Cercare ove possibile di instaurare alimentazione enterale con gli alimenti il più semplice
possibile, quindi più facilmente assorbibili,
Fibre per aumentare la consistenza della massa fecale,
Evitare carboidrati perché sono in grado di esercitare effetto osmotico quindi
depauperare ulteriormente la riserva idrica,
TG a catena corta: sono in commercio tutta una serie di olii ed integratori adatti a
questo scopo, facilmente assimilabili.
Nelle situazioni più gravi nutrizione parenterale che può essere somministrata anche a
domicilio.
Casi limite, trapianto intestinale.
COLITE ISCHEMICA
ATEROSCLEROSI
VASCULITI
SINDROMI DA BASSA PORTATA
IATROGENI DI CHIRURGIA VASCOLARE in aorta addominale:
- bypass aorto femorale,
- innesti per aneurisma, aorto aortici o aorto iliaci.
- riparazioni aneurisma aortico in cui la protesi può andare in qualche modo a ridurre o
bloccare il flusso di sangue. Inoltre aneurisma è segnale di patologia aterosclerotica.
In punti già deficitarii visti prima, può minare ulteriormente integrità della parete.
Essendo una colite ischemica, non è infarto, e quindi la necrosi ischemica interessa solo gli strati più
interni: mucosa, sottomucosa, muscolare. A volte colite ischemica può evolvere, nel 10% dei casi,
prodromo di un infarto vero e proprio: si avrà evidenza di questo dalla variazione del tipo di dolore,
continuo, sofferenza colica a tutto spessore che porta a gangrena e perforazione.
ANAMNESI: Paziente standard è maschio, vasculopatico.
EO: lamenta dolore vario, crampifrome localizzato in punti deficitari, quind in fossa iliaca sx o
ipocondrio di sx, proiezione flessura splenica.
Diarrea mista a sangue rosso scuro, a volte arriva solo con colonrragia, che non sarà mai causa di
squilibri emodinamici ma spesso è l’unico segno di malattia, quindi entra in diagnosi
differenziale:tumore, malattia diverticolare, colite ischemica.
Febbre modesta, nausea e vomito.
Alvo pervio.
No reazione di difesa, interessamento è fino alla muscolare.
Peristalsi accentuata.
LABORATORIO leucocitosi (mai come quella delle fasi di infarto), acidosi metabolica.
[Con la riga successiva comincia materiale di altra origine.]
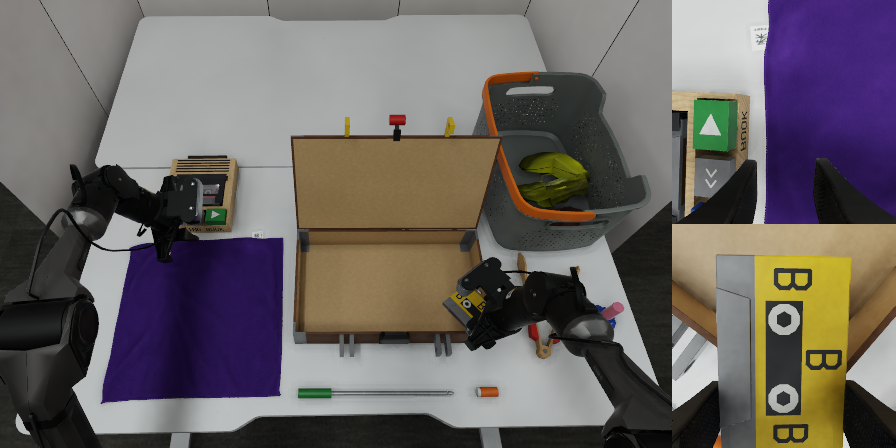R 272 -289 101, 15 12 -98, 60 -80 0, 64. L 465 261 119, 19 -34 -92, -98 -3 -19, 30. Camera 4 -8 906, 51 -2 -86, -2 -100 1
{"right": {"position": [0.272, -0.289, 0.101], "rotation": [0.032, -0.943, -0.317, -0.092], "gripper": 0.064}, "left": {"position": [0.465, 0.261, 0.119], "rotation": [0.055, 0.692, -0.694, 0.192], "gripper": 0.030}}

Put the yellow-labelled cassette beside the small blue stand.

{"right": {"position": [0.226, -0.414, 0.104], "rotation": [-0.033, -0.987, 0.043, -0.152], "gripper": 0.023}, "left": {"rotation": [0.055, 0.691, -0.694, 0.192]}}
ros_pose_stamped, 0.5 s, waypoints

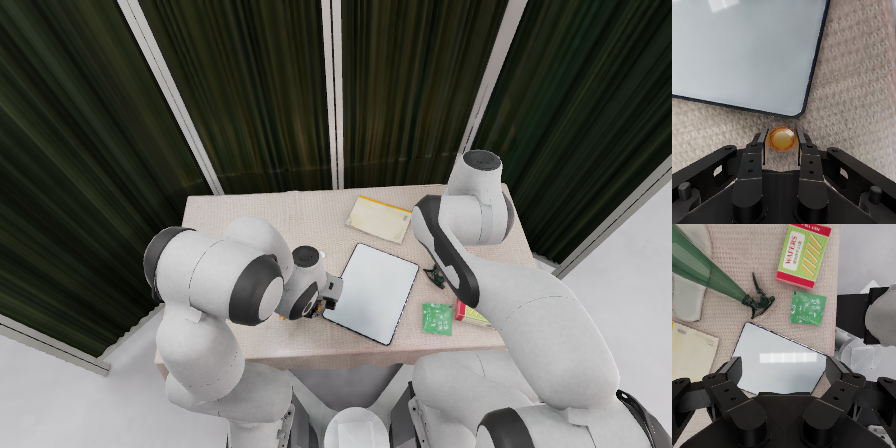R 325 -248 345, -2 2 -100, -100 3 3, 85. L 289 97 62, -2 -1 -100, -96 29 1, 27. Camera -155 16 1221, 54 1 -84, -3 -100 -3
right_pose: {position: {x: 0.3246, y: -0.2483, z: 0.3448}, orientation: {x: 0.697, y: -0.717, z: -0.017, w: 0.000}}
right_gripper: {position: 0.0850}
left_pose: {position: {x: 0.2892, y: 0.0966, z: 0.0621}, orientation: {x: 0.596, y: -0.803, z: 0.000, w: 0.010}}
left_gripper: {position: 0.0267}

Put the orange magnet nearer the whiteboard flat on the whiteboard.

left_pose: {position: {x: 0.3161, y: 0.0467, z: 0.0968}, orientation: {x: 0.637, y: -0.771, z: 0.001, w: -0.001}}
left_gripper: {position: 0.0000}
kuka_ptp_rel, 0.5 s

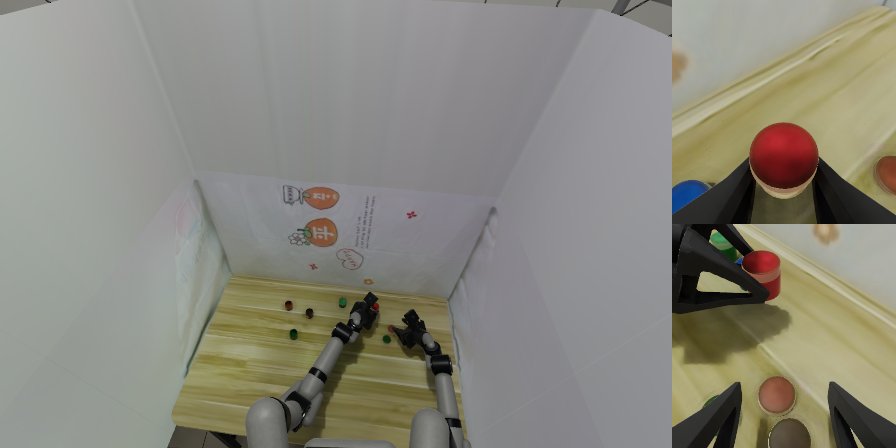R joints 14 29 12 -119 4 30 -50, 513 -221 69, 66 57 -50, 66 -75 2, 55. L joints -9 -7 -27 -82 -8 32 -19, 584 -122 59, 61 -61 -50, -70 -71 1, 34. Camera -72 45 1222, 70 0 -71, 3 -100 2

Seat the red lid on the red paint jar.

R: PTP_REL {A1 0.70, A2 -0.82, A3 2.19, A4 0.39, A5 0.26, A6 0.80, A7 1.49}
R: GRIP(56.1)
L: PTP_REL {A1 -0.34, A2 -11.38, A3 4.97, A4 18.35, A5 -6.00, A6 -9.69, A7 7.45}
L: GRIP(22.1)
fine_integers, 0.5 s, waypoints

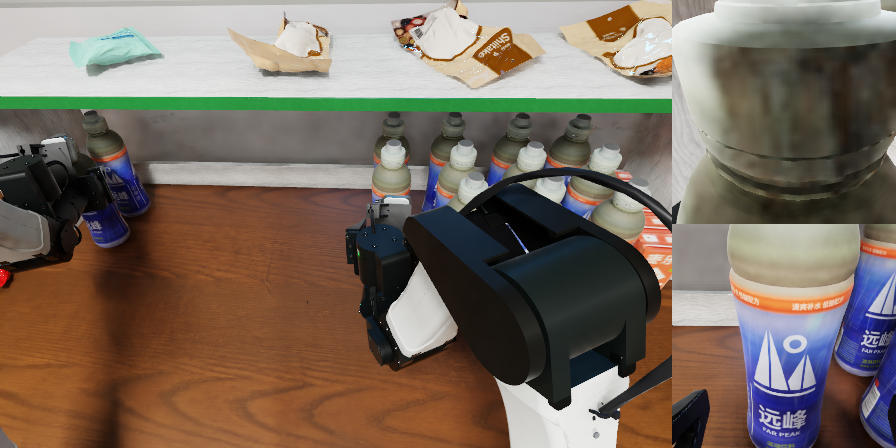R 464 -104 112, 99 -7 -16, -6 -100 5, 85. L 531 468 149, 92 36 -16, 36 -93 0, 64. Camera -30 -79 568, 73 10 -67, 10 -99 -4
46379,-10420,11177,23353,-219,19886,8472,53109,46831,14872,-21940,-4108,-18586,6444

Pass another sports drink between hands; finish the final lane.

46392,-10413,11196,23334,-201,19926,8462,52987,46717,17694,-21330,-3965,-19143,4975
STRUMENTALE diretta dell’addome non dice nulla, però colonscopia è veramente patognomonica:
fa vedere quadro di mucosa edematosa, iperemica, ispessita, ulcere superficiali, caratteristica
fondamentale è lo “scalino”, questa regione di interessamento della mucosa sarà localizzata nei punti
che vengono vascolarizzati in modo atipico da questa criticità di flusso, e questo si verifica specie a
livello di flessura splenica e giunzione sigmoidea. Percui scalini in cui inizialmente mucosa rosea,
compare mucosa interessata da processo ischemico, e successivamente ricompare mucosa rosea.
TERAPIA Questi pz non si operano quasi mai in prima battuta, solo pz che in seguito a terapia dopo
15 giorni non vanno incontro a remissione, oppure gangrena nelle primissime fasi, allora si opera.
Intestino a riposo con fluido terapia,
Terapia Ab EV per scongiurare sovrinfezioni batteriche
Stretta osservazione clinica e follow up endoscopico. Non considerando il 10% in cui il quadro
evolve drammaticamente verso un infarto, l’endoscopia può farci vedere guarigione in risposta a
terapia che non comporta mai una restituito ad integrum ma guarisce come una ferita chirurgica,
qiundi una fase cicatriziale, tessuto di granulazione, fibroblasti … che condizionano alterazioni
mucosa, strato muscolare stenosi ed una occlusione, che non si manifesta subito ma come
disturbi dell’alvo a distanza di 6-7 sett. E’ comunque un’evenienza più rara, nella stragrande
maggioranza dei casi va incontro a remissione.